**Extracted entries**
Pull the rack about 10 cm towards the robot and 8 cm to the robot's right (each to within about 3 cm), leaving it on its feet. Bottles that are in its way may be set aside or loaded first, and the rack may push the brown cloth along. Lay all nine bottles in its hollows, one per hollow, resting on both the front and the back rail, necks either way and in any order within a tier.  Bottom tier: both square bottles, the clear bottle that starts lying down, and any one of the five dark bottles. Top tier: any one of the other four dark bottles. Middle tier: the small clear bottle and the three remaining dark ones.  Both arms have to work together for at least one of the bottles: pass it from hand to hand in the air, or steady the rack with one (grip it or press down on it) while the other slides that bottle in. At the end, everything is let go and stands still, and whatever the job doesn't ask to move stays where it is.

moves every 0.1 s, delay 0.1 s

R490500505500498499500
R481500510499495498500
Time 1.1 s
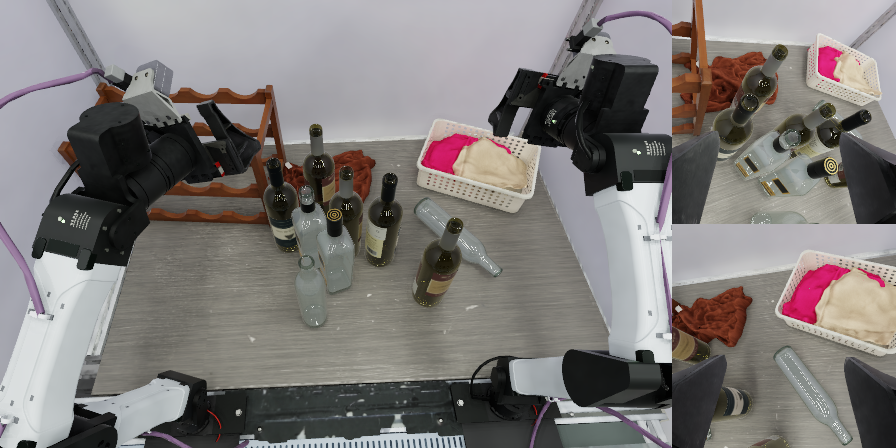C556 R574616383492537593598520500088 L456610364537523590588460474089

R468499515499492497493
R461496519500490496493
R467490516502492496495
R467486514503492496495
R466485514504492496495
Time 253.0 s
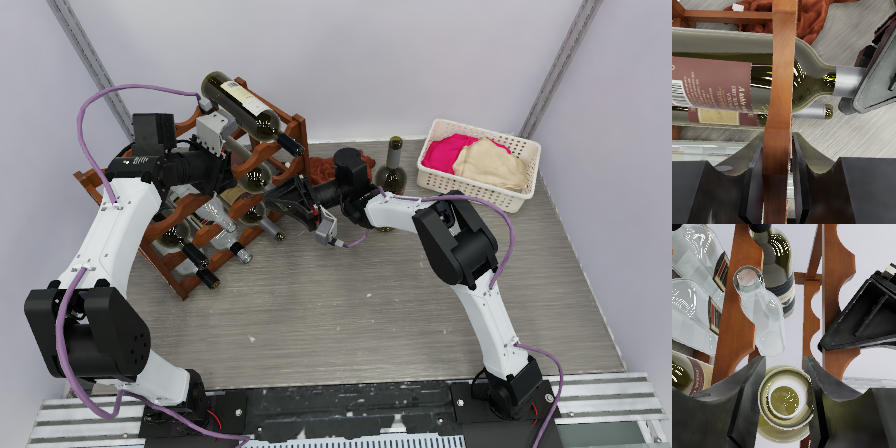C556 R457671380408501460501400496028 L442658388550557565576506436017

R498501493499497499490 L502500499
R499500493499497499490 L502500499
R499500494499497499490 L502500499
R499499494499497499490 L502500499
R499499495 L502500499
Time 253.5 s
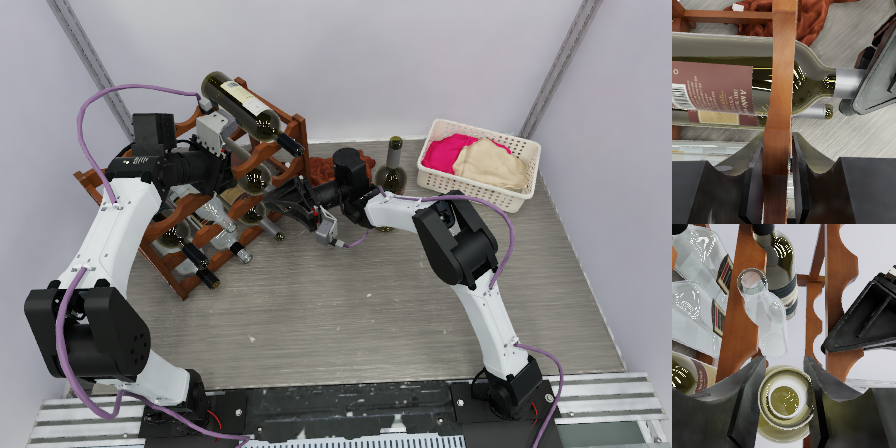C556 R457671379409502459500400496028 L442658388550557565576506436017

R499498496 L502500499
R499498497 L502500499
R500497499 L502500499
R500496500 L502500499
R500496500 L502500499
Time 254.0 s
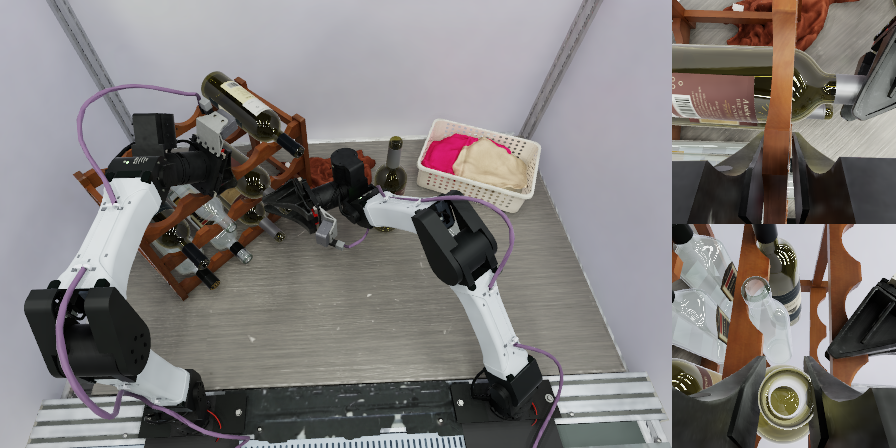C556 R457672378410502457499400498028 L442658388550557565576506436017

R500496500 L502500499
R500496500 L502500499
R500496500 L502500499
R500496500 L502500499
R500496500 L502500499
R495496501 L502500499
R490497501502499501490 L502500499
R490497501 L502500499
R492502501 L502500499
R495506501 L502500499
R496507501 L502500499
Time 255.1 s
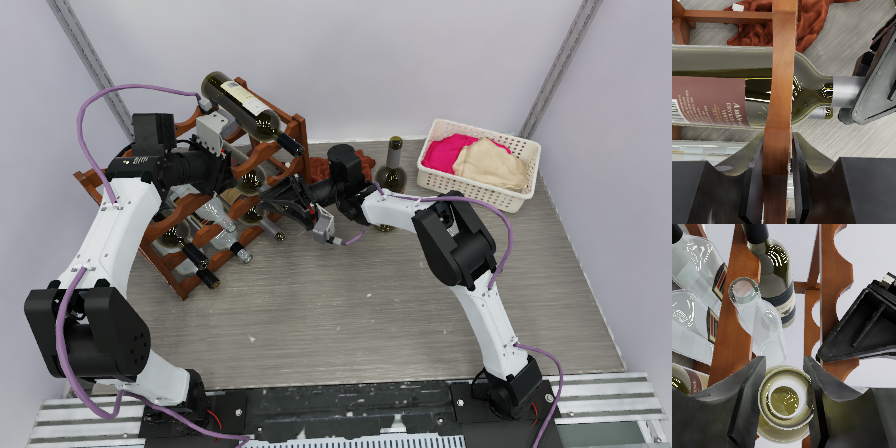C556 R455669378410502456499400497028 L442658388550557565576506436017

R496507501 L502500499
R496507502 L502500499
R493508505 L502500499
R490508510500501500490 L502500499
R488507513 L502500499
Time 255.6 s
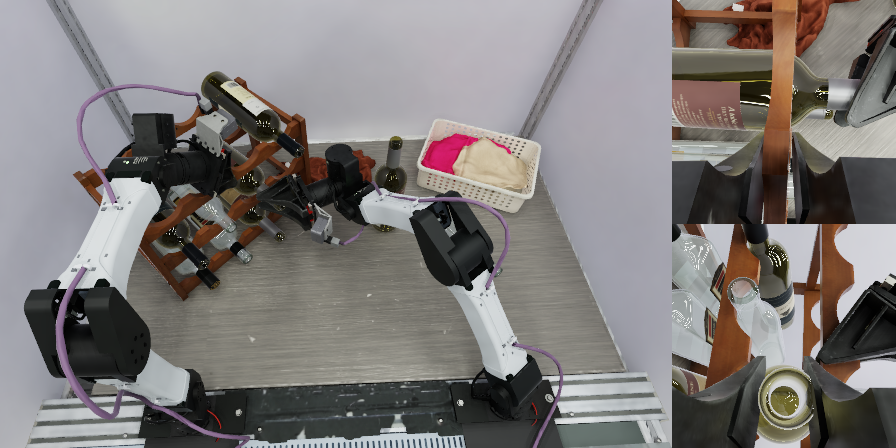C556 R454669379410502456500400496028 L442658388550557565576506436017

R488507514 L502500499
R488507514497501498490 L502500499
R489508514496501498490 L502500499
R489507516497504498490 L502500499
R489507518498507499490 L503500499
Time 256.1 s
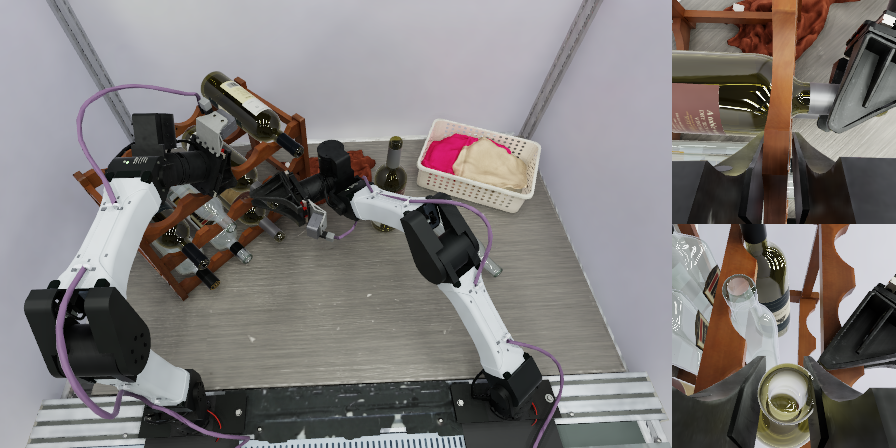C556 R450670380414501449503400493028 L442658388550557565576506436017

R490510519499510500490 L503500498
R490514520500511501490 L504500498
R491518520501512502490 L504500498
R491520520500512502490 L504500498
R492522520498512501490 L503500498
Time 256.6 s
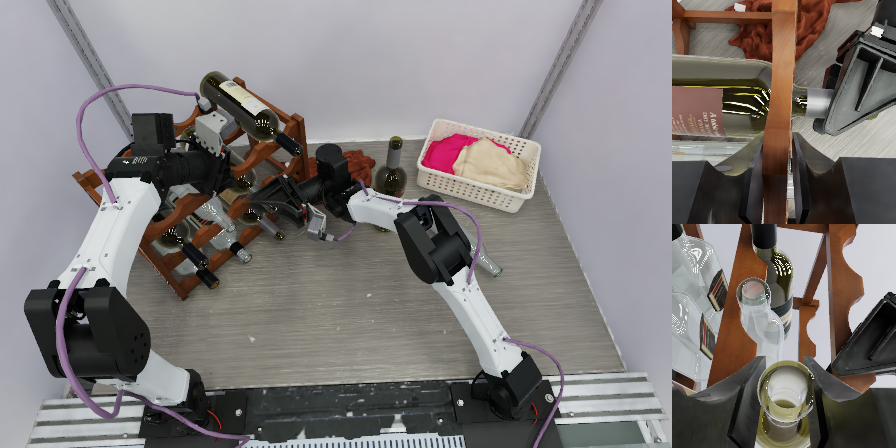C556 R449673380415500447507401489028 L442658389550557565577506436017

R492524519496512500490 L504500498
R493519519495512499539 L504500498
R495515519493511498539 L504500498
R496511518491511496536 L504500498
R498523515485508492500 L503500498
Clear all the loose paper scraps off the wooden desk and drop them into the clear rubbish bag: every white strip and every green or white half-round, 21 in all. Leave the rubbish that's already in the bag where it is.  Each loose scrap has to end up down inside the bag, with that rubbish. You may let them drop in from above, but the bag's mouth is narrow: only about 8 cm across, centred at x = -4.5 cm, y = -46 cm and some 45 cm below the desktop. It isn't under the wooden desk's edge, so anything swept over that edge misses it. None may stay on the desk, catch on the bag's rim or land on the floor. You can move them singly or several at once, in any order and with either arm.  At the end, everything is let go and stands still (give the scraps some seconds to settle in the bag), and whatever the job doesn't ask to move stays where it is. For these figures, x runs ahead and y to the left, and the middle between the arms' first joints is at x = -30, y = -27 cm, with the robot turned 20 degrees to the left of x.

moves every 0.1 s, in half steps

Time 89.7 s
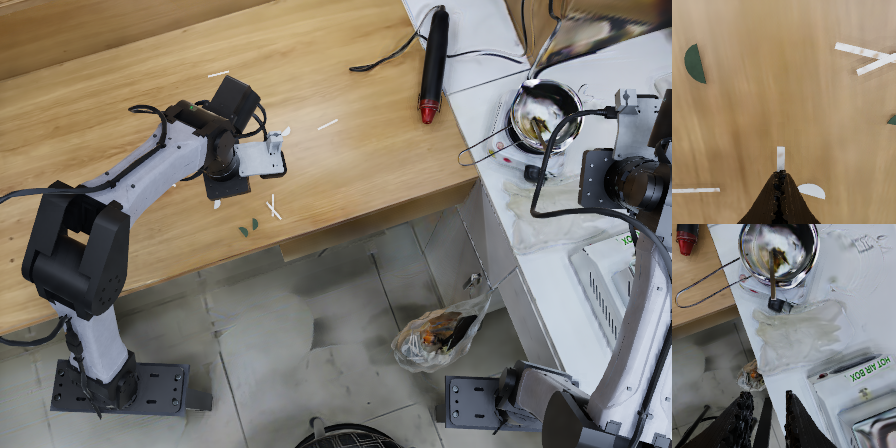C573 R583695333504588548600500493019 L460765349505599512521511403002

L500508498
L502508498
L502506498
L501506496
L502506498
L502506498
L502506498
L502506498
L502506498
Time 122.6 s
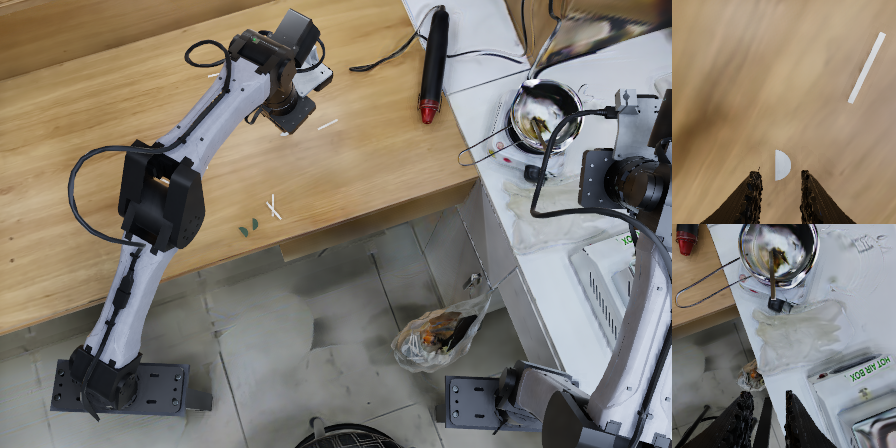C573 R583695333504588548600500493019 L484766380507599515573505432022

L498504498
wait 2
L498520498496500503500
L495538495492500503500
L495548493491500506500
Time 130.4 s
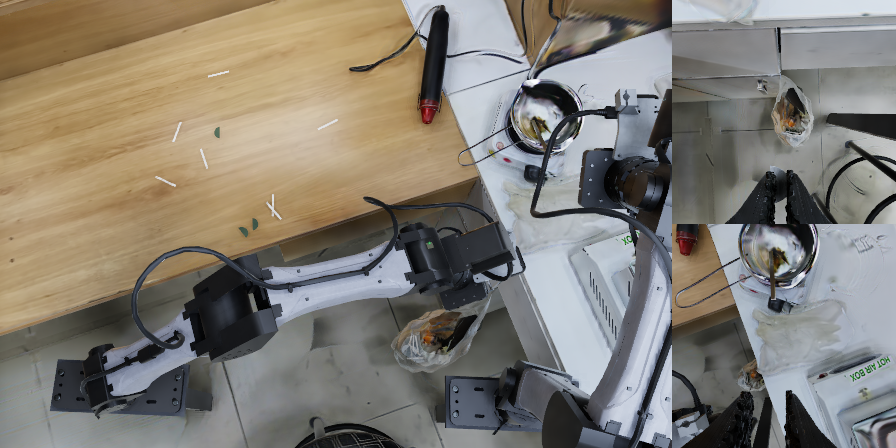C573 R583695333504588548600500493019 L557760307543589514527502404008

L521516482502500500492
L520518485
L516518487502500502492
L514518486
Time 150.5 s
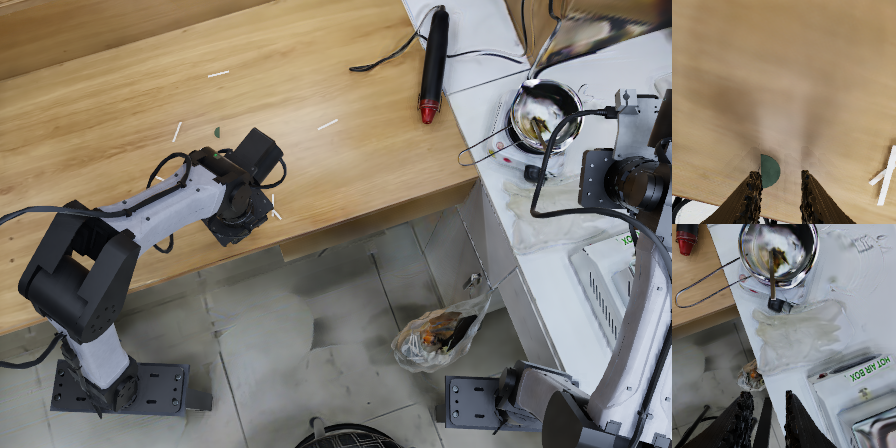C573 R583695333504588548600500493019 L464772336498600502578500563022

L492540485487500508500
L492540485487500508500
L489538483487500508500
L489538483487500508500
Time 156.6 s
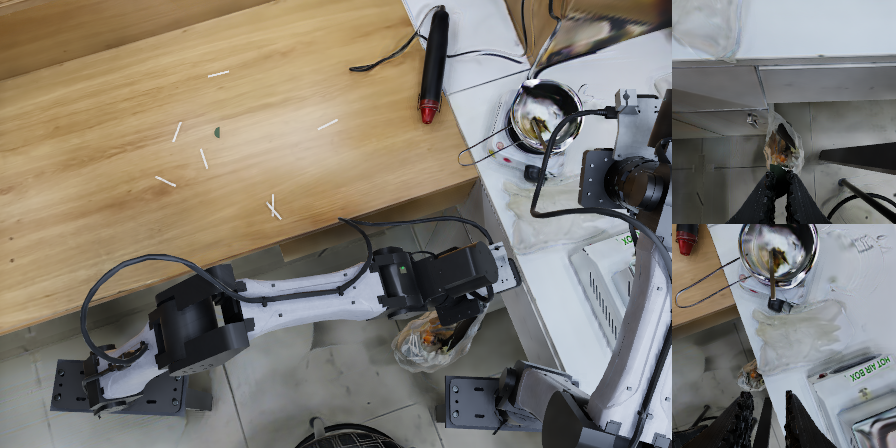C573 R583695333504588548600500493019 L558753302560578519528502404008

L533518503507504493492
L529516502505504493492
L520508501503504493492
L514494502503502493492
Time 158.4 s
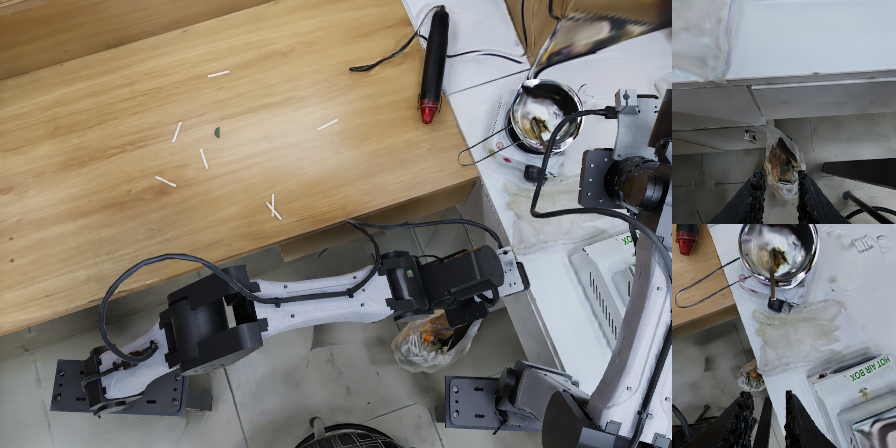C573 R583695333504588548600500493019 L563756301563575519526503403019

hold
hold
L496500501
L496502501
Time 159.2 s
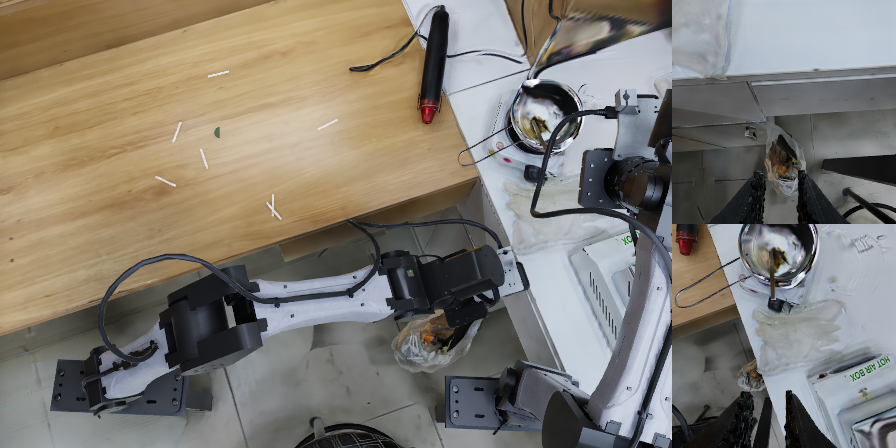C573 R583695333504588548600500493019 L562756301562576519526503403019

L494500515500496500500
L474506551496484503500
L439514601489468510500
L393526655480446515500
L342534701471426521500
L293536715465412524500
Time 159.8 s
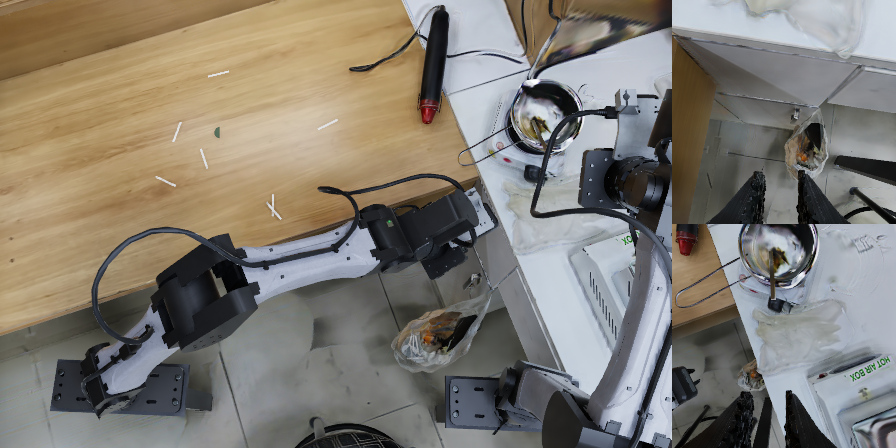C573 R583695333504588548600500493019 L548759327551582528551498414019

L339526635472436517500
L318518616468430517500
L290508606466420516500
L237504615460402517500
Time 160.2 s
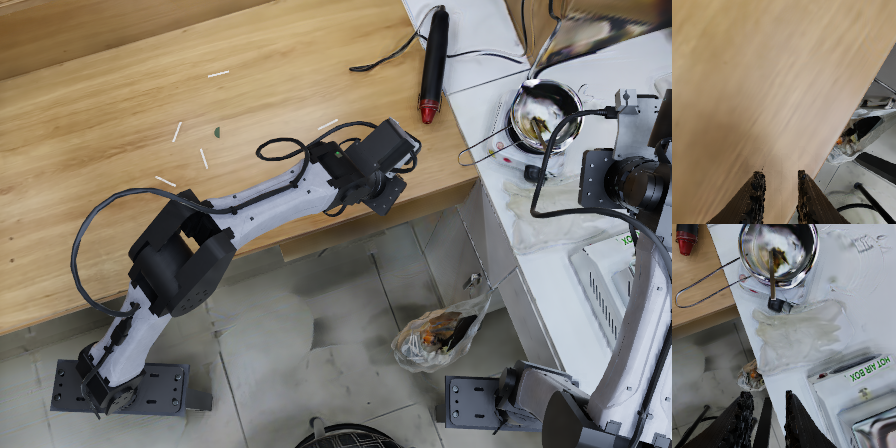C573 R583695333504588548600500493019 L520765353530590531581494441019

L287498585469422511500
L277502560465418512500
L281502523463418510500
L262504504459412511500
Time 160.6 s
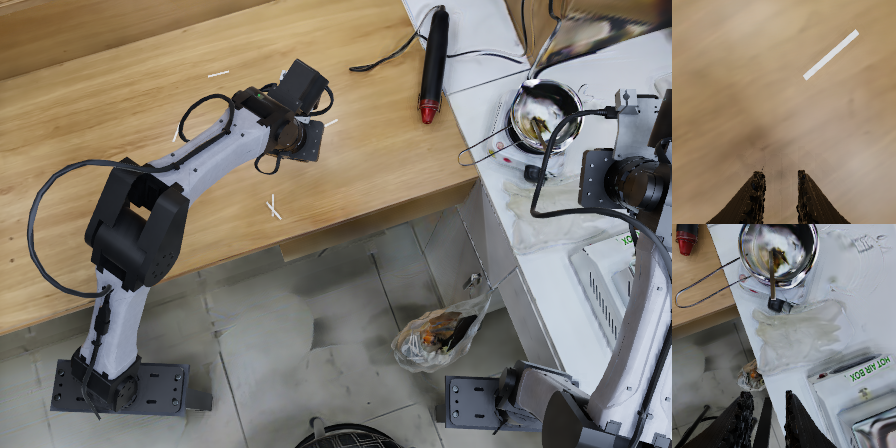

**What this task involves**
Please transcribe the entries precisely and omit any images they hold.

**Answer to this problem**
Pull the rack about 10 cm towards the robot and 8 cm to the robot's right (each to within about 3 cm), leaving it on its feet. Bottles that are in its way may be set aside or loaded first, and the rack may push the brown cloth along. Lay all nine bottles in its hollows, one per hollow, resting on both the front and the back rail, necks either way and in any order within a tier.  Bottom tier: both square bottles, the clear bottle that starts lying down, and any one of the five dark bottles. Top tier: any one of the other four dark bottles. Middle tier: the small clear bottle and the three remaining dark ones.  Both arms have to work together for at least one of the bottles: pass it from hand to hand in the air, or steady the rack with one (grip it or press down on it) while the other slides that bottle in. At the end, everything is let go and stands still, and whatever the job doesn't ask to move stays where it is.

moves every 0.1 s, delay 0.1 s

R490500505500498499500
R481500510499495498500
Time 1.1 s
C556 R574616383492537593598520500088 L456610364537523590588460474089

R468499515499492497493
R461496519500490496493
R467490516502492496495
R467486514503492496495
R466485514504492496495
Time 253.0 s
C556 R457671380408501460501400496028 L442658388550557565576506436017

R498501493499497499490 L502500499
R499500493499497499490 L502500499
R499500494499497499490 L502500499
R499499494499497499490 L502500499
R499499495 L502500499
Time 253.5 s
C556 R457671379409502459500400496028 L442658388550557565576506436017

R499498496 L502500499
R499498497 L502500499
R500497499 L502500499
R500496500 L502500499
R500496500 L502500499
Time 254.0 s
C556 R457672378410502457499400498028 L442658388550557565576506436017

R500496500 L502500499
R500496500 L502500499
R500496500 L502500499
R500496500 L502500499
R500496500 L502500499
R495496501 L502500499
R490497501502499501490 L502500499
R490497501 L502500499
R492502501 L502500499
R495506501 L502500499
R496507501 L502500499
Time 255.1 s
C556 R455669378410502456499400497028 L442658388550557565576506436017

R496507501 L502500499
R496507502 L502500499
R493508505 L502500499
R490508510500501500490 L502500499
R488507513 L502500499
Time 255.6 s
C556 R454669379410502456500400496028 L442658388550557565576506436017

R488507514 L502500499
R488507514497501498490 L502500499
R489508514496501498490 L502500499
R489507516497504498490 L502500499
R489507518498507499490 L503500499
Time 256.1 s
C556 R450670380414501449503400493028 L442658388550557565576506436017

R490510519499510500490 L503500498
R490514520500511501490 L504500498
R491518520501512502490 L504500498
R491520520500512502490 L504500498
R492522520498512501490 L503500498
Time 256.6 s
C556 R449673380415500447507401489028 L442658389550557565577506436017

R492524519496512500490 L504500498
R493519519495512499539 L504500498
R495515519493511498539 L504500498
R496511518491511496536 L504500498
R498523515485508492500 L503500498
Clear all the loose paper scraps off the wooden desk and drop them into the clear rubbish bag: every white strip and every green or white half-round, 21 in all. Leave the rubbish that's already in the bag where it is.  Each loose scrap has to end up down inside the bag, with that rubbish. You may let them drop in from above, but the bag's mouth is narrow: only about 8 cm across, centred at x = -4.5 cm, y = -46 cm and some 45 cm below the desktop. It isn't under the wooden desk's edge, so anything swept over that edge misses it. None may stay on the desk, catch on the bag's rim or land on the floor. You can move them singly or several at once, in any order and with either arm.  At the end, everything is let go and stands still (give the scraps some seconds to settle in the bag), and whatever the job doesn't ask to move stays where it is. For these figures, x runs ahead and y to the left, and the middle between the arms' first joints is at x = -30, y = -27 cm, with the robot turned 20 degrees to the left of x.

moves every 0.1 s, in half steps

Time 89.7 s
C573 R583695333504588548600500493019 L460765349505599512521511403002

L500508498
L502508498
L502506498
L501506496
L502506498
L502506498
L502506498
L502506498
L502506498
Time 122.6 s
C573 R583695333504588548600500493019 L484766380507599515573505432022

L498504498
wait 2
L498520498496500503500
L495538495492500503500
L495548493491500506500
Time 130.4 s
C573 R583695333504588548600500493019 L557760307543589514527502404008

L521516482502500500492
L520518485
L516518487502500502492
L514518486
Time 150.5 s
C573 R583695333504588548600500493019 L464772336498600502578500563022

L492540485487500508500
L492540485487500508500
L489538483487500508500
L489538483487500508500
Time 156.6 s
C573 R583695333504588548600500493019 L558753302560578519528502404008

L533518503507504493492
L529516502505504493492
L520508501503504493492
L514494502503502493492
Time 158.4 s
C573 R583695333504588548600500493019 L563756301563575519526503403019

hold
hold
L496500501
L496502501
Time 159.2 s
C573 R583695333504588548600500493019 L562756301562576519526503403019

L494500515500496500500
L474506551496484503500
L439514601489468510500
L393526655480446515500
L342534701471426521500
L293536715465412524500
Time 159.8 s
C573 R583695333504588548600500493019 L548759327551582528551498414019

L339526635472436517500
L318518616468430517500
L290508606466420516500
L237504615460402517500
Time 160.2 s
C573 R583695333504588548600500493019 L520765353530590531581494441019

L287498585469422511500
L277502560465418512500
L281502523463418510500
L262504504459412511500
Time 160.6 s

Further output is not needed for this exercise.